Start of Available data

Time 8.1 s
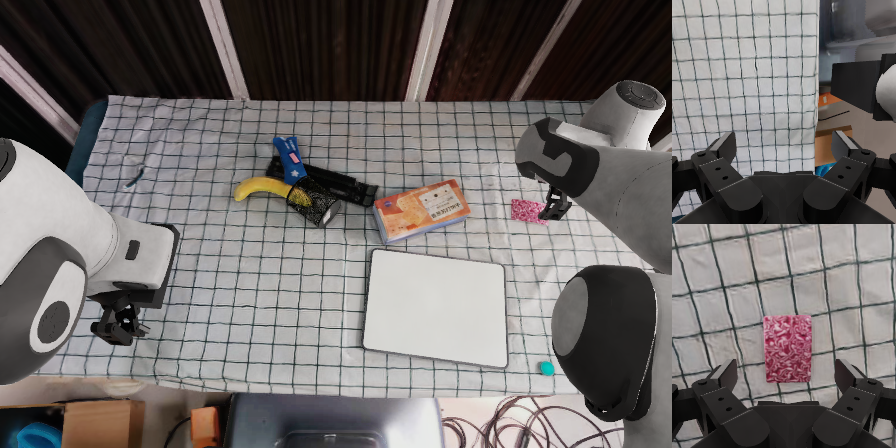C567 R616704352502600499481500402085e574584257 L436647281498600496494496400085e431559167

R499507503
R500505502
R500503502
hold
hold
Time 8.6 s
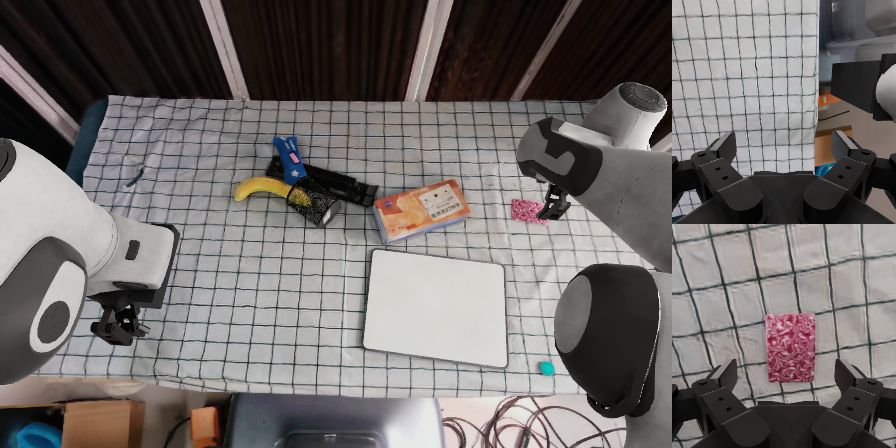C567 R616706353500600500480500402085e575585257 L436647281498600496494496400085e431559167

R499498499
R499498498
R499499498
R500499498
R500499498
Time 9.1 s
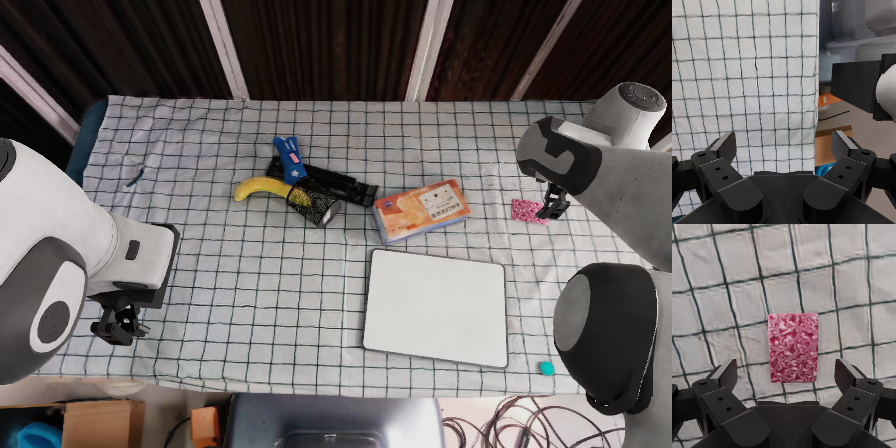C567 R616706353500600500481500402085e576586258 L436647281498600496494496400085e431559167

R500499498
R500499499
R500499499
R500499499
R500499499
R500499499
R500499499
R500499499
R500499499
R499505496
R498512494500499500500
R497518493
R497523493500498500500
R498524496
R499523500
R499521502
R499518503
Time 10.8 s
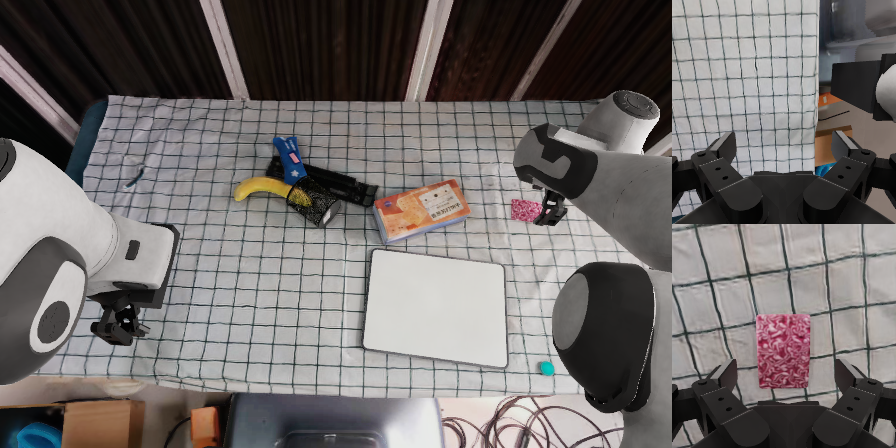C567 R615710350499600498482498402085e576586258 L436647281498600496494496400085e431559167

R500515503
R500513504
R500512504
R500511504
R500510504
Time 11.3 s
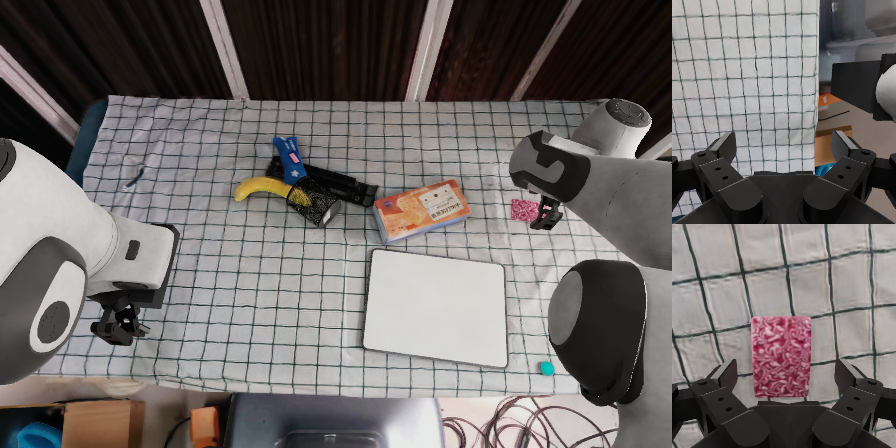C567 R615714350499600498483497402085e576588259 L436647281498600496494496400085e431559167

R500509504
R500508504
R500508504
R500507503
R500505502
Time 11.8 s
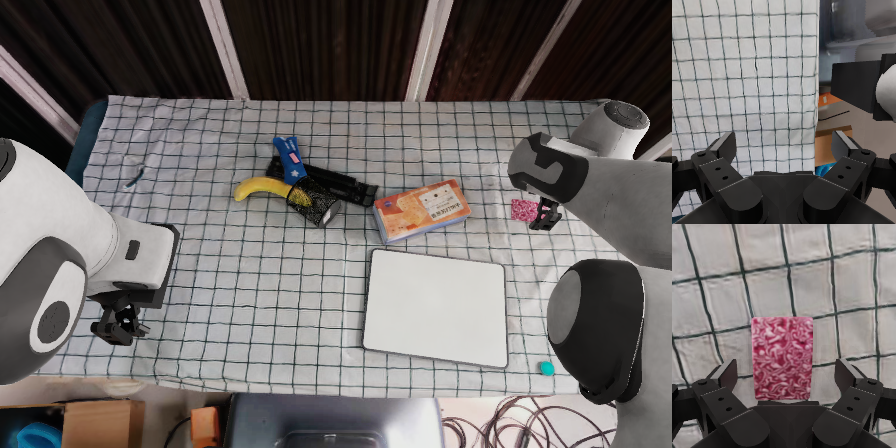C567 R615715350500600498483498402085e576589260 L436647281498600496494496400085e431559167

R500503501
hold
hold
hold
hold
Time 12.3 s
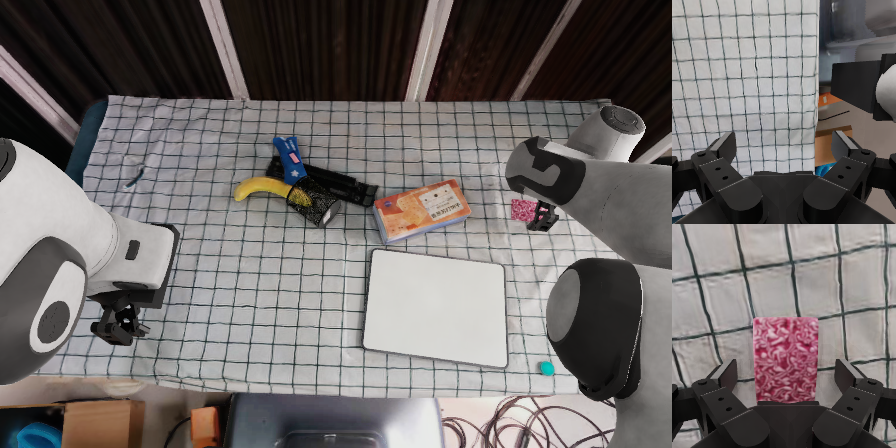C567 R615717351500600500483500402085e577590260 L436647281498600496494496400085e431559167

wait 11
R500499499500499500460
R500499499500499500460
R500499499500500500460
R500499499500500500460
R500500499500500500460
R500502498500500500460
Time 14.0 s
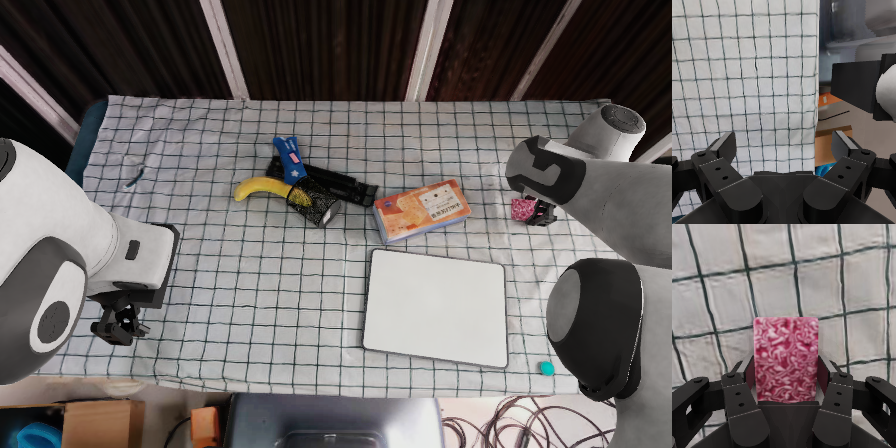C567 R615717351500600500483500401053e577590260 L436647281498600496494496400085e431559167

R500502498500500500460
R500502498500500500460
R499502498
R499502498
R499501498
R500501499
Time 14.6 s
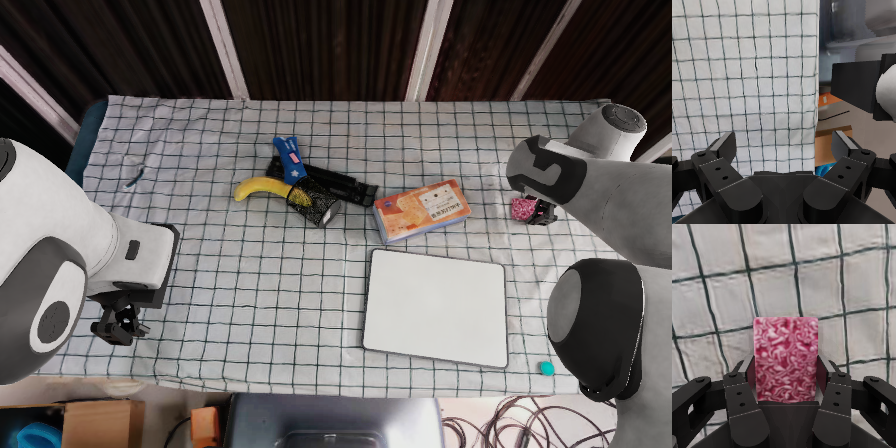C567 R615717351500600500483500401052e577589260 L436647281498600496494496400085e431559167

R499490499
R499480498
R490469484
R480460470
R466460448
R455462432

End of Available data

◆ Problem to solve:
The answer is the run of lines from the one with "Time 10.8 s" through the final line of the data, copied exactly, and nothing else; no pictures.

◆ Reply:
Time 10.8 s
C567 R615710350499600498482498402085e576586258 L436647281498600496494496400085e431559167

R500515503
R500513504
R500512504
R500511504
R500510504
Time 11.3 s
C567 R615714350499600498483497402085e576588259 L436647281498600496494496400085e431559167

R500509504
R500508504
R500508504
R500507503
R500505502
Time 11.8 s
C567 R615715350500600498483498402085e576589260 L436647281498600496494496400085e431559167

R500503501
hold
hold
hold
hold
Time 12.3 s
C567 R615717351500600500483500402085e577590260 L436647281498600496494496400085e431559167

wait 11
R500499499500499500460
R500499499500499500460
R500499499500500500460
R500499499500500500460
R500500499500500500460
R500502498500500500460
Time 14.0 s
C567 R615717351500600500483500401053e577590260 L436647281498600496494496400085e431559167

R500502498500500500460
R500502498500500500460
R499502498
R499502498
R499501498
R500501499
Time 14.6 s
C567 R615717351500600500483500401052e577589260 L436647281498600496494496400085e431559167

R499490499
R499480498
R490469484
R480460470
R466460448
R455462432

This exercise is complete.